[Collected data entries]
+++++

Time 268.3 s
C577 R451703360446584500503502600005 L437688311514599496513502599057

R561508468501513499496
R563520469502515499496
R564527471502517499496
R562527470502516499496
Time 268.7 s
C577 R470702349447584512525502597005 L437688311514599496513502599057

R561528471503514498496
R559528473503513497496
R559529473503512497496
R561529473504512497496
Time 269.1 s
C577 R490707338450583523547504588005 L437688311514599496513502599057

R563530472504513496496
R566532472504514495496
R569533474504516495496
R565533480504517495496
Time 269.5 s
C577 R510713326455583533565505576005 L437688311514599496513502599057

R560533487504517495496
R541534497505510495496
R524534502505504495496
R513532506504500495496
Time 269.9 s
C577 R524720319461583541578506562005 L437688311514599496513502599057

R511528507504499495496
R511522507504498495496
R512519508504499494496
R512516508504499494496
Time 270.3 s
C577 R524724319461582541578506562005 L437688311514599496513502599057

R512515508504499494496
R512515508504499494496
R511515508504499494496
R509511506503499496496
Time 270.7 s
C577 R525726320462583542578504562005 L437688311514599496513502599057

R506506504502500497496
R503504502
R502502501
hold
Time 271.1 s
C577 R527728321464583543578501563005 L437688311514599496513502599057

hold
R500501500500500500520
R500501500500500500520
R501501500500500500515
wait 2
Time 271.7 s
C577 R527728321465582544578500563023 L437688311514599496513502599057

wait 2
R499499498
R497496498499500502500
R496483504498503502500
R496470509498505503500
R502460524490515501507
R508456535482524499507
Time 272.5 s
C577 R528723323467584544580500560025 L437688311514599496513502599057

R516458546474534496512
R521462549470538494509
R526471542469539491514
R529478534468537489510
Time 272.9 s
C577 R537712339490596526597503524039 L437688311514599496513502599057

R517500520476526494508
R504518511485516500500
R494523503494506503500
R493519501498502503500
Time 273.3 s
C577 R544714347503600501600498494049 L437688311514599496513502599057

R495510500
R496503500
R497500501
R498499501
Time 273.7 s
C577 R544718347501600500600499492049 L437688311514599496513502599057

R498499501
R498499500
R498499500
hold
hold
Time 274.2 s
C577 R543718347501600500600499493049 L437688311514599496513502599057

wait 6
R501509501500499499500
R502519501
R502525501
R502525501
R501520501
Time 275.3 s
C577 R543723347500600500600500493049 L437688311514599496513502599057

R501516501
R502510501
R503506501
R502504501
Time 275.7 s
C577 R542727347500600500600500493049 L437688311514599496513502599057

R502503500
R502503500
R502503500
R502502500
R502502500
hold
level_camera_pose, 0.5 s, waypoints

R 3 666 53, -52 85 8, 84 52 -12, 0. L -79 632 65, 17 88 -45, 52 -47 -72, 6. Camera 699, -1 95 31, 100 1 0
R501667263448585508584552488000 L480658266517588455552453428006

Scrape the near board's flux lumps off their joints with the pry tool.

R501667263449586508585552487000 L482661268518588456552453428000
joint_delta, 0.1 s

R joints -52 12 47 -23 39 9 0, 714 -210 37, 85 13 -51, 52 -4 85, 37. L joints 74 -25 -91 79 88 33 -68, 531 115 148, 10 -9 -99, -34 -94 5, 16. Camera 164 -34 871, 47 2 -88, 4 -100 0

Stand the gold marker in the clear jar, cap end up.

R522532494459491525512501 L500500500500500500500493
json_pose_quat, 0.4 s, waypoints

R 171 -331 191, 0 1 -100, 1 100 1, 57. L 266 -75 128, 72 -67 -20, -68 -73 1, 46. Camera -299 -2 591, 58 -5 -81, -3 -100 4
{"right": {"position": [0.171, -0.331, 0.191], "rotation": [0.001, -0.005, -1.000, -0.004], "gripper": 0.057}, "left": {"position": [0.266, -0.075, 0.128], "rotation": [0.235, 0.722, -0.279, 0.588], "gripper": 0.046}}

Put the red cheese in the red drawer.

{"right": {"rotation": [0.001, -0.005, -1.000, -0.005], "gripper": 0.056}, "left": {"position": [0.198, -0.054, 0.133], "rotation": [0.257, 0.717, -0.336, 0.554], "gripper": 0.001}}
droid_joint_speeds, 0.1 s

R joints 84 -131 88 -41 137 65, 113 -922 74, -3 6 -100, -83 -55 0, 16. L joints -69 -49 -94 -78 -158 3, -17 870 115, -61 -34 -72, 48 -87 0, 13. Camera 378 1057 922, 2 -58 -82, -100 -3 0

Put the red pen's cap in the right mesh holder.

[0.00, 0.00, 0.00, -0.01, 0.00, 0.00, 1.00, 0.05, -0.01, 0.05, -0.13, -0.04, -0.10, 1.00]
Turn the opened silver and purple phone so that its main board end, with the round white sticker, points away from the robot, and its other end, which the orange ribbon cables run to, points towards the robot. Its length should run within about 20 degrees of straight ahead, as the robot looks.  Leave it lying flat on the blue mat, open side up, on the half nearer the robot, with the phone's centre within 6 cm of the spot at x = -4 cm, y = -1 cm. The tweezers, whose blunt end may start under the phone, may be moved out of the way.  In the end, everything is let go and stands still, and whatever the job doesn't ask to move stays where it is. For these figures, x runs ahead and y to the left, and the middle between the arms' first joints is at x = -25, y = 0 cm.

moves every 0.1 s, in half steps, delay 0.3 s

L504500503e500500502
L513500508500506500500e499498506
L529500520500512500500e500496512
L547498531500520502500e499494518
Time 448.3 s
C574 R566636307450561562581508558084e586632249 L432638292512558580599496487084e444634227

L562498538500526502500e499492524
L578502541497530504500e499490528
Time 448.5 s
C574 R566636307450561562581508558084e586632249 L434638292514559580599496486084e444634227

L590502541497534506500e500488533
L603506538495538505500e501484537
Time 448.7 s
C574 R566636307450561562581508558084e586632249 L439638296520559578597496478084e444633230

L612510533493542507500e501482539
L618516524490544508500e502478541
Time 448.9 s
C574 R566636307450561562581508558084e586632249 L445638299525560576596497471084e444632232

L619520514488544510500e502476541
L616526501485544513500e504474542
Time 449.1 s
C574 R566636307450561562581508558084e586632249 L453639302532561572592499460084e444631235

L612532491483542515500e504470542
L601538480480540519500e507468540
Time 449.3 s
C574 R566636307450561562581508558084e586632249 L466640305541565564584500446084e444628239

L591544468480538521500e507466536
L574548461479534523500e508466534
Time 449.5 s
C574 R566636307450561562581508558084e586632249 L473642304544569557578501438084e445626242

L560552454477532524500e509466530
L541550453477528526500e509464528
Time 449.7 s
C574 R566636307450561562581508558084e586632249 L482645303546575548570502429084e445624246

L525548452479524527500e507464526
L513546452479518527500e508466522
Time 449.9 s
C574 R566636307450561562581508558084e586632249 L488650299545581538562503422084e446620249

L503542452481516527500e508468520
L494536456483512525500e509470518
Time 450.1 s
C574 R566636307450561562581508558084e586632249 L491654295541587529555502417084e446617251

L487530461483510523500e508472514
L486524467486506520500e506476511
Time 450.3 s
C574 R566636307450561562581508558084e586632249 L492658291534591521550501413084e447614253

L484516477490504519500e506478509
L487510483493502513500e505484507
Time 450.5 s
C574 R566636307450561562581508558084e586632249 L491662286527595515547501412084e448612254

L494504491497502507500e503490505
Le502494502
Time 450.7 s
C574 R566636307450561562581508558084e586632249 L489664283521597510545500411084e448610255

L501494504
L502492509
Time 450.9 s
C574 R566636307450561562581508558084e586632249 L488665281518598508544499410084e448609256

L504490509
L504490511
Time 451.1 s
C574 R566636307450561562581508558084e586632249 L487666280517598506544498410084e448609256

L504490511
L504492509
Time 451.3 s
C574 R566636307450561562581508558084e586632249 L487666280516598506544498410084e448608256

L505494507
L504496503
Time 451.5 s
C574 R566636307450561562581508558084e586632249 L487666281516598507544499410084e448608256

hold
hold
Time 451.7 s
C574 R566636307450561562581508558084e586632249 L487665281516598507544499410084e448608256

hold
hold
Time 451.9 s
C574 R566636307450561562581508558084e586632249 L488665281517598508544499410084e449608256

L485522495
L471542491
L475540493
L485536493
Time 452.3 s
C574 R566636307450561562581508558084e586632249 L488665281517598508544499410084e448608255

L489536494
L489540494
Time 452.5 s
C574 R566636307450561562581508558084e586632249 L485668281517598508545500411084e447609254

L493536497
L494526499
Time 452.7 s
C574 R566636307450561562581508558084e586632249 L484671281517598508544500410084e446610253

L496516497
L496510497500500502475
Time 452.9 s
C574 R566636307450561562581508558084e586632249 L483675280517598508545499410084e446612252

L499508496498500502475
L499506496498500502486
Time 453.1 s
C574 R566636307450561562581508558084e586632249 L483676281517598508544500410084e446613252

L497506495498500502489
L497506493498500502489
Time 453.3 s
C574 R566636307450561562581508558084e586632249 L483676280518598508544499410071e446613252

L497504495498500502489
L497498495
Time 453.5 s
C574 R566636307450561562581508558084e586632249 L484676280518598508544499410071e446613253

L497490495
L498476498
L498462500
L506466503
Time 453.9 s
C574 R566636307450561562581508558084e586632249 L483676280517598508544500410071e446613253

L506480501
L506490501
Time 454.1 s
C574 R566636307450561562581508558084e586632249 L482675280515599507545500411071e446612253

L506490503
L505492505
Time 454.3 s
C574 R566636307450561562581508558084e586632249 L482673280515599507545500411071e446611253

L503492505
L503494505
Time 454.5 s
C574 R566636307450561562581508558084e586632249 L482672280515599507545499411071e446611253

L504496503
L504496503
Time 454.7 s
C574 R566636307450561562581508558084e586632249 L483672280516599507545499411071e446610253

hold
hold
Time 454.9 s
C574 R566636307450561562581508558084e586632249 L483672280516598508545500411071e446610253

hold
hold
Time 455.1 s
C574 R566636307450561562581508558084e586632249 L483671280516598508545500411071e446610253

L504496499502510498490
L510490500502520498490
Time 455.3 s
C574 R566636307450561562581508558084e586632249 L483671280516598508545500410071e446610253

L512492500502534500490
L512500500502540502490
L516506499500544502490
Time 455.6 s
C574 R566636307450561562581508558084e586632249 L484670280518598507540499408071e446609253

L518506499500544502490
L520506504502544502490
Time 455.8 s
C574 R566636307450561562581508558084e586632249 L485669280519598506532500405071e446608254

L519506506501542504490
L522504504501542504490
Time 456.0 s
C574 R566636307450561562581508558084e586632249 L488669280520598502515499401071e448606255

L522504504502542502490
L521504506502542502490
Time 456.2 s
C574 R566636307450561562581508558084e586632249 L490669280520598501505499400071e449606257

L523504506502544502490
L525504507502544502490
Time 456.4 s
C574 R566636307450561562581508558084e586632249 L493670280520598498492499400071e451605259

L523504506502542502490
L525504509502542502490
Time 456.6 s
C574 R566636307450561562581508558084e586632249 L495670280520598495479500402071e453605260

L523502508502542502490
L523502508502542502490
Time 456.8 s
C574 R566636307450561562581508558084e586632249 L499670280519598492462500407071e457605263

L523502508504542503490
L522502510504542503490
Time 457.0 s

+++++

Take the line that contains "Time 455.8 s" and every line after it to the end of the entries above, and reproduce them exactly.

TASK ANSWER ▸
Time 455.8 s
C574 R566636307450561562581508558084e586632249 L485669280519598506532500405071e446608254

L519506506501542504490
L522504504501542504490
Time 456.0 s
C574 R566636307450561562581508558084e586632249 L488669280520598502515499401071e448606255

L522504504502542502490
L521504506502542502490
Time 456.2 s
C574 R566636307450561562581508558084e586632249 L490669280520598501505499400071e449606257

L523504506502544502490
L525504507502544502490
Time 456.4 s
C574 R566636307450561562581508558084e586632249 L493670280520598498492499400071e451605259

L523504506502542502490
L525504509502542502490
Time 456.6 s
C574 R566636307450561562581508558084e586632249 L495670280520598495479500402071e453605260

L523502508502542502490
L523502508502542502490
Time 456.8 s
C574 R566636307450561562581508558084e586632249 L499670280519598492462500407071e457605263

L523502508504542503490
L522502510504542503490
Time 457.0 s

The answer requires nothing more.